FROM THE PRESS: China's Q1 growth may jump by 19.4% y/y, supported by active production, strong exports, a surge in housing-related purchases and a rebound in real estate investment, the Economic Information Daily reported citing economist Li Chao of Zheshang Securities. Li's double-digit growth predictions are shared by other economists, the Daily said. Macro policies are likely to be maintained as the recovery is fragile, with government providing strong fiscal support, abundant liquidity and continued support to SMEs, the newspaper said citing Wang Yiming, a member of the PBOC monetary policy committee.

China's consumption should continue to rise in the 2nd quarter as more pandemic restrictions over services are loosened and travel rebounds, while prices of raw materials and demand for electronics and cars are all rising, the China Securities Journal said citing Li Zhan, Chief economist of Zhongshan Securities. Rising wages and salaries and export demand also supported consumption, the newspaper said citing Fu Yifu, director of the Suning Financial Research Institute. Government promotion of international trade and expanding rural ecommerce also helped lift consumption, said the Journal.
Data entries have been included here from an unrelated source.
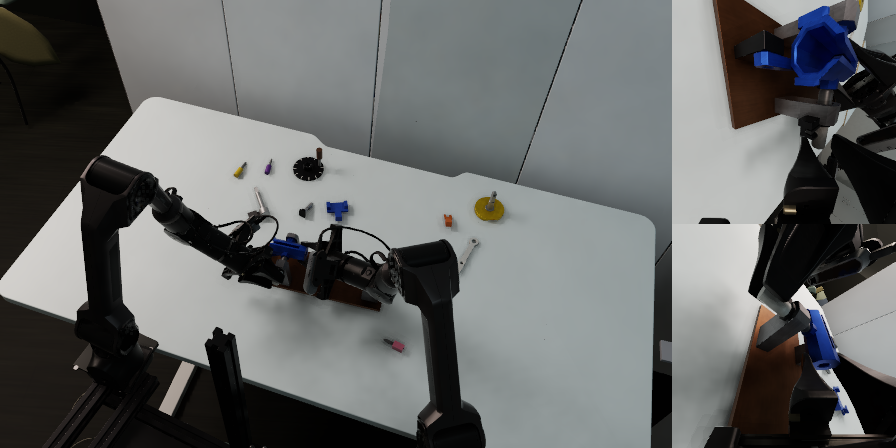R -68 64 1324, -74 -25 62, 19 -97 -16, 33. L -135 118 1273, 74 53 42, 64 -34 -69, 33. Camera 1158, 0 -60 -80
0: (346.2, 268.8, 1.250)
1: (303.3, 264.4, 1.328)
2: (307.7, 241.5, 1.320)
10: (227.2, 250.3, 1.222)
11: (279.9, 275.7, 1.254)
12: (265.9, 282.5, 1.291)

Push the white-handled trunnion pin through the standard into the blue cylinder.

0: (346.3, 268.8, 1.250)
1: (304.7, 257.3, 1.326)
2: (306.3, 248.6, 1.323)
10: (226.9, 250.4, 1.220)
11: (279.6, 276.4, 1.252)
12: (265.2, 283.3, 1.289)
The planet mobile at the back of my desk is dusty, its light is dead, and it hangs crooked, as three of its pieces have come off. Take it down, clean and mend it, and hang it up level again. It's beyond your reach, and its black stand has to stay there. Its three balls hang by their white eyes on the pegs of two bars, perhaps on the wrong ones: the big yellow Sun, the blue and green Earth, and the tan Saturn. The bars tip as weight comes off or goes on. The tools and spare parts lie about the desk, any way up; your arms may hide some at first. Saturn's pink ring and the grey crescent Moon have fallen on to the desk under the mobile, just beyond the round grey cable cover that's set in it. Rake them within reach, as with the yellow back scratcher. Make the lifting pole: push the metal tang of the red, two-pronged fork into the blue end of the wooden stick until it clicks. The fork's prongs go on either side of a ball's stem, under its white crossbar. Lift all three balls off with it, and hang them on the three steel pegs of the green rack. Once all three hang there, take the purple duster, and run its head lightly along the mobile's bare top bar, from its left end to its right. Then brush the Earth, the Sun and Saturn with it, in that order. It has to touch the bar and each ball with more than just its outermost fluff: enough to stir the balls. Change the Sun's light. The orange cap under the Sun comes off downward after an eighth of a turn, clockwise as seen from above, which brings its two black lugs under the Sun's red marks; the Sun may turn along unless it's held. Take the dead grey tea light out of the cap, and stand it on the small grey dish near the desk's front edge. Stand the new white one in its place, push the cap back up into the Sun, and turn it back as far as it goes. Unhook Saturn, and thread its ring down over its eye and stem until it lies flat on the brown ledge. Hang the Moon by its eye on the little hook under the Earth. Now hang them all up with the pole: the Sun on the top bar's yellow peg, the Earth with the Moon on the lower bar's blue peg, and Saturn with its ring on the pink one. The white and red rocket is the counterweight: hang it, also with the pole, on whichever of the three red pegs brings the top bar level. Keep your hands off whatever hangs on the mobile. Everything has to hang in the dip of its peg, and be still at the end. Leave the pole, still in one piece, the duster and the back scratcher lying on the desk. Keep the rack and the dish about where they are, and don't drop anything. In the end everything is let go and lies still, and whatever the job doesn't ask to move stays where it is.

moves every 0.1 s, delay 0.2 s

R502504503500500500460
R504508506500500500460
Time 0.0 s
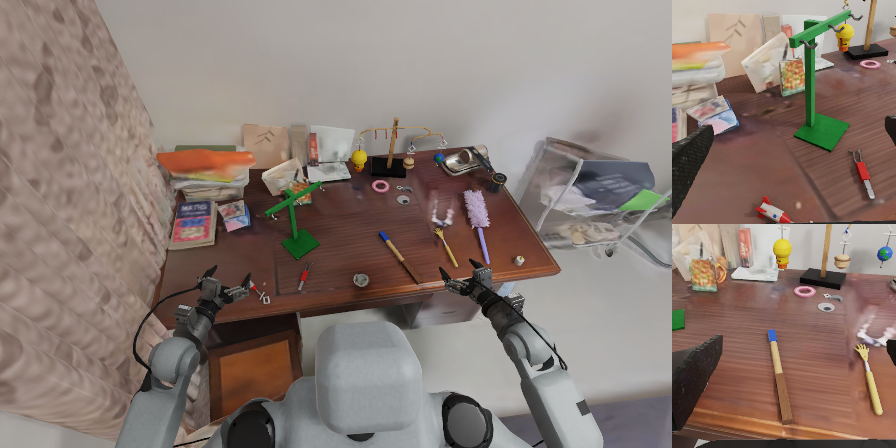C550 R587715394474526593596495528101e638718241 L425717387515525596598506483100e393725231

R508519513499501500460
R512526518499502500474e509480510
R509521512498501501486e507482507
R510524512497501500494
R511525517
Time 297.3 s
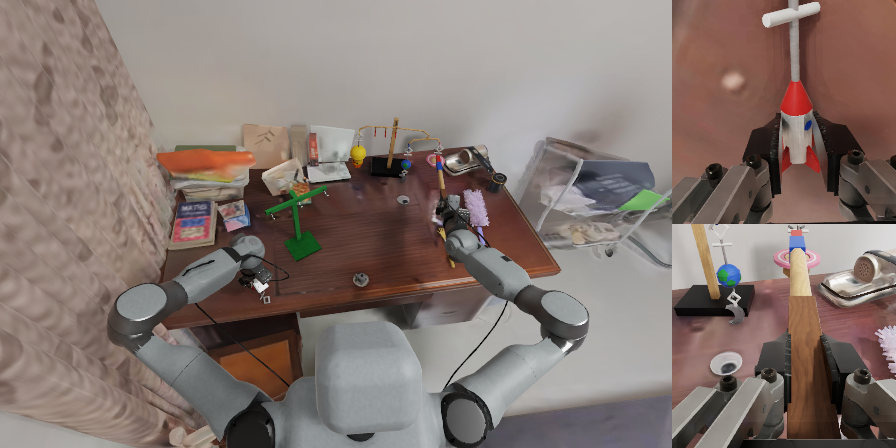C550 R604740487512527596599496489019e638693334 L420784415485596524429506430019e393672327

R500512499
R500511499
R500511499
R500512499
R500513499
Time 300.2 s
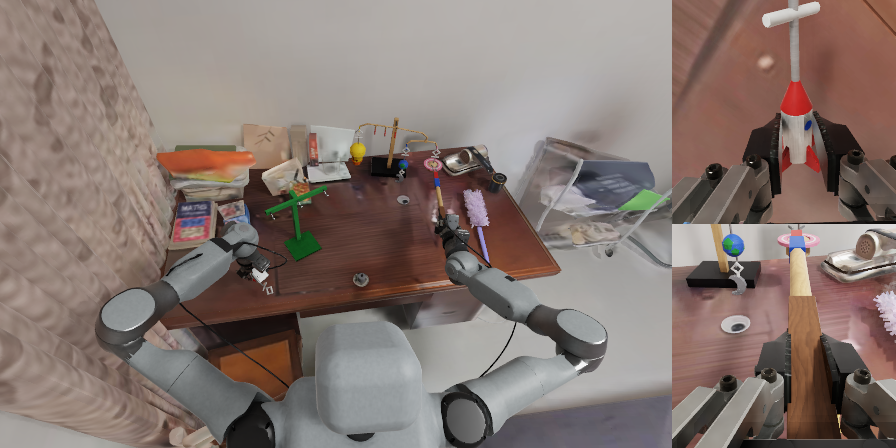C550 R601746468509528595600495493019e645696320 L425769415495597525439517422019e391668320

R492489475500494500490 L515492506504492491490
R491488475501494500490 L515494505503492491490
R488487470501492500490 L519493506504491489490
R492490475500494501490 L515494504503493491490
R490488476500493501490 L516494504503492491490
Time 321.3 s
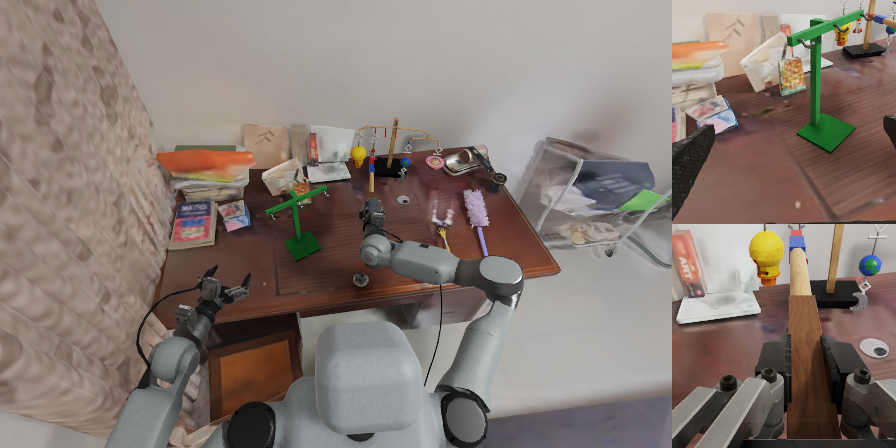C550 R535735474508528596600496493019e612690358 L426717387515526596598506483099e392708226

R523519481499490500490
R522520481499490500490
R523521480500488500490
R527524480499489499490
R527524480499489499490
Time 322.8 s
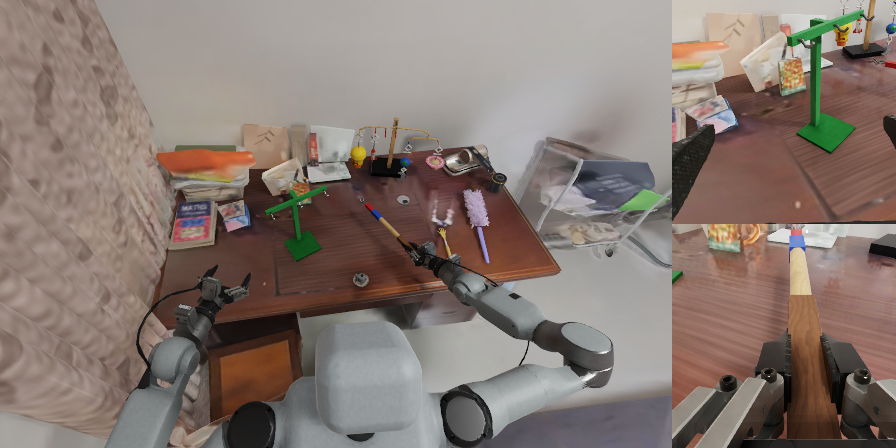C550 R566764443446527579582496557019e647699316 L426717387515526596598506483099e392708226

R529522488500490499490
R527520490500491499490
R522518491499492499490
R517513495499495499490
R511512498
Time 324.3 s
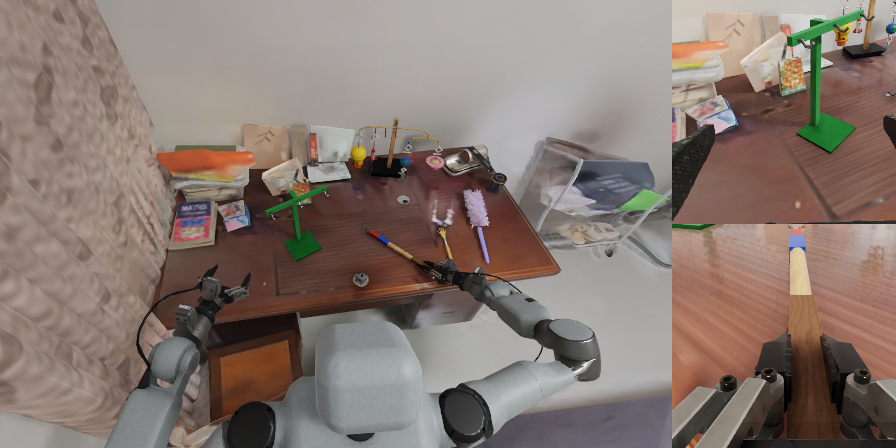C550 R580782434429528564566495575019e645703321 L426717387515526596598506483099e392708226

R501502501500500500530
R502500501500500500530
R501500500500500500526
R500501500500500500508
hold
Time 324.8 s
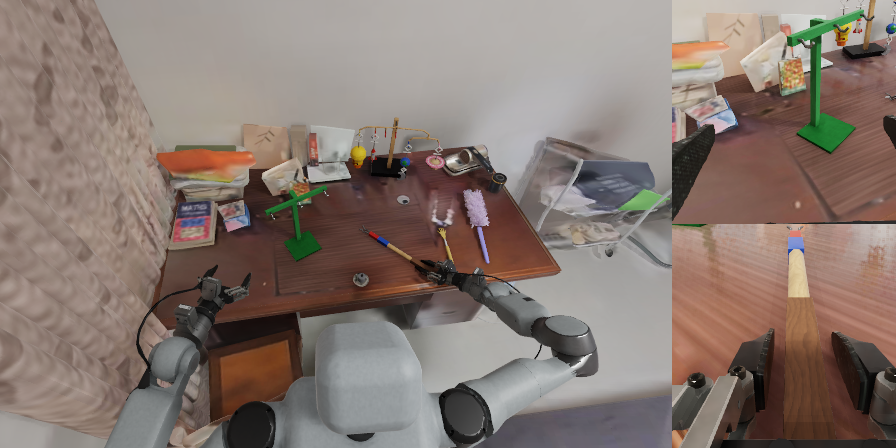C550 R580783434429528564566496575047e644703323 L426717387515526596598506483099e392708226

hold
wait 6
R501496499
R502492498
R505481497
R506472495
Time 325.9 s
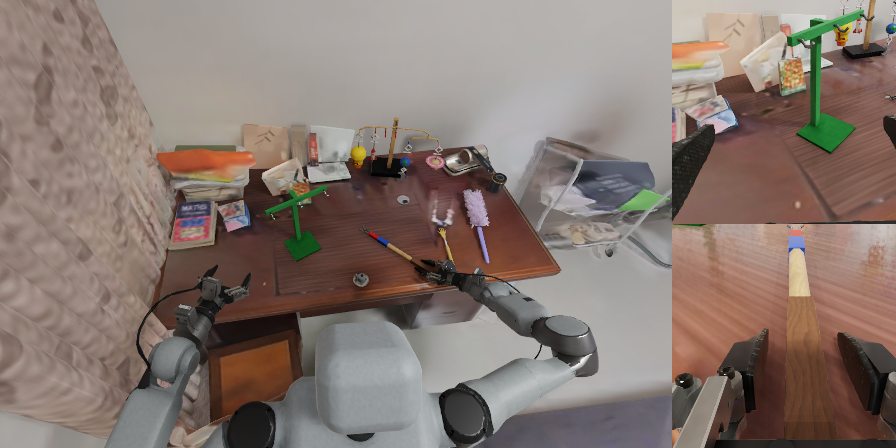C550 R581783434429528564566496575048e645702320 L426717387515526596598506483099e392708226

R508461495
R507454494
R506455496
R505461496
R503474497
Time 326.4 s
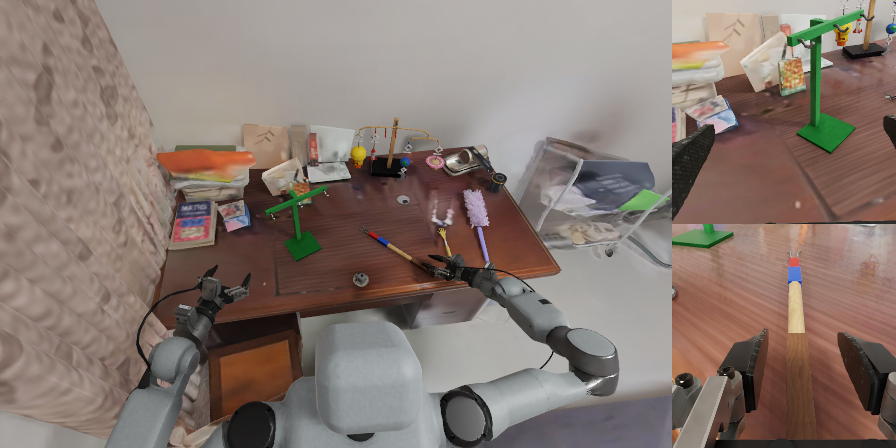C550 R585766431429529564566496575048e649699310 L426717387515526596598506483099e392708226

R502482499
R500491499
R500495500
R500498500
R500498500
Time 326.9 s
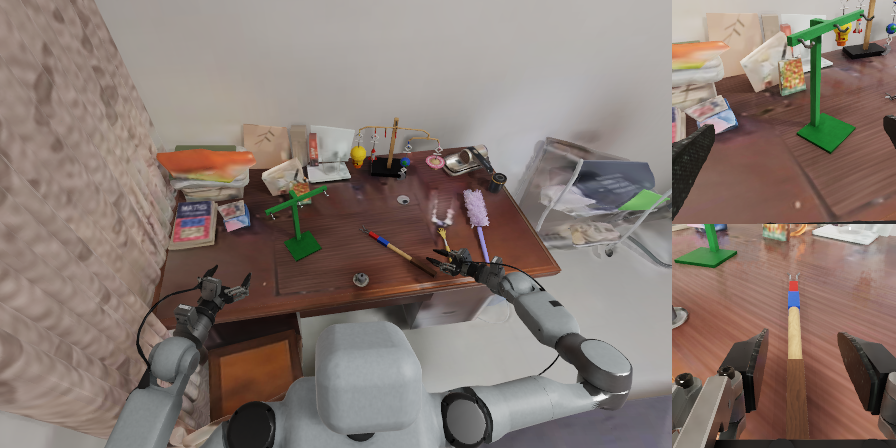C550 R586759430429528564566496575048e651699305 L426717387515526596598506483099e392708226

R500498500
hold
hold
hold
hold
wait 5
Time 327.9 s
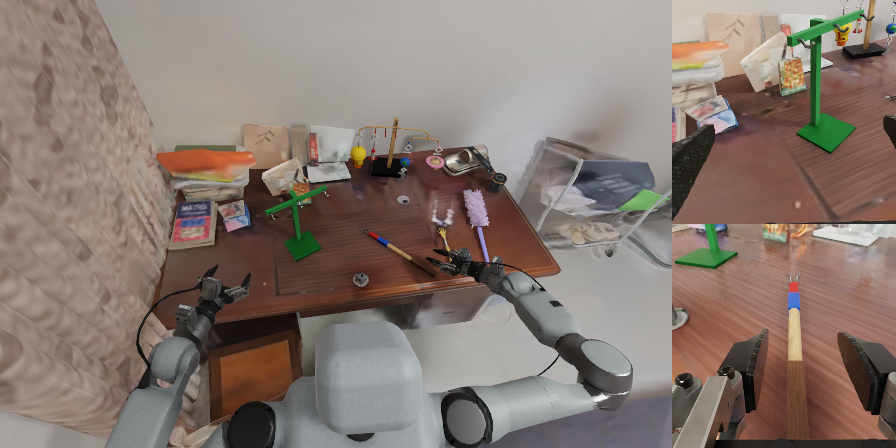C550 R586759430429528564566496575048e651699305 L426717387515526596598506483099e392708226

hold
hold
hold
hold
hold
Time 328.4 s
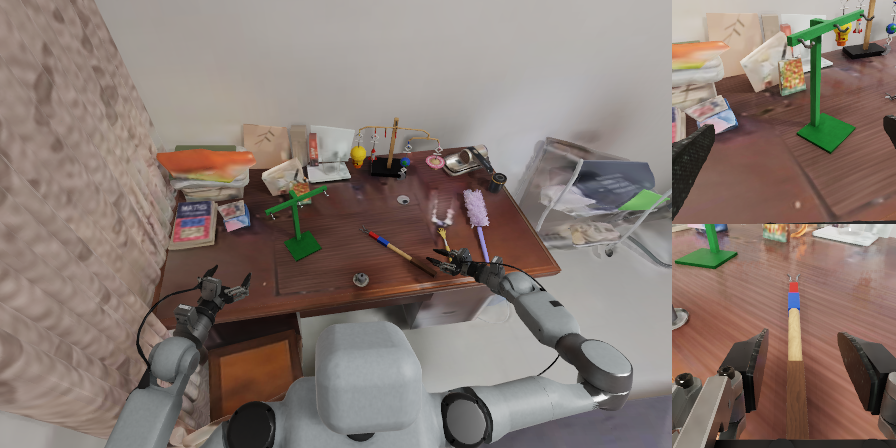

China should speed up the vaccination process or risk being shut out of a re-opening world and also risk its ability to host the Winter Olympics next year, the Securities Times said citing Peng Wensheng, the chief economist with China International Capital Corp. Peng, who said he submitted his views in a recent group meeting with Premier Li Keqiang, suggested the government should assume more public-sector debt to cope with the pandemic, as letting the private sector rack up debt is unsustainable. Peng also told the Premier that annual growth may reach 9%, the Times reported.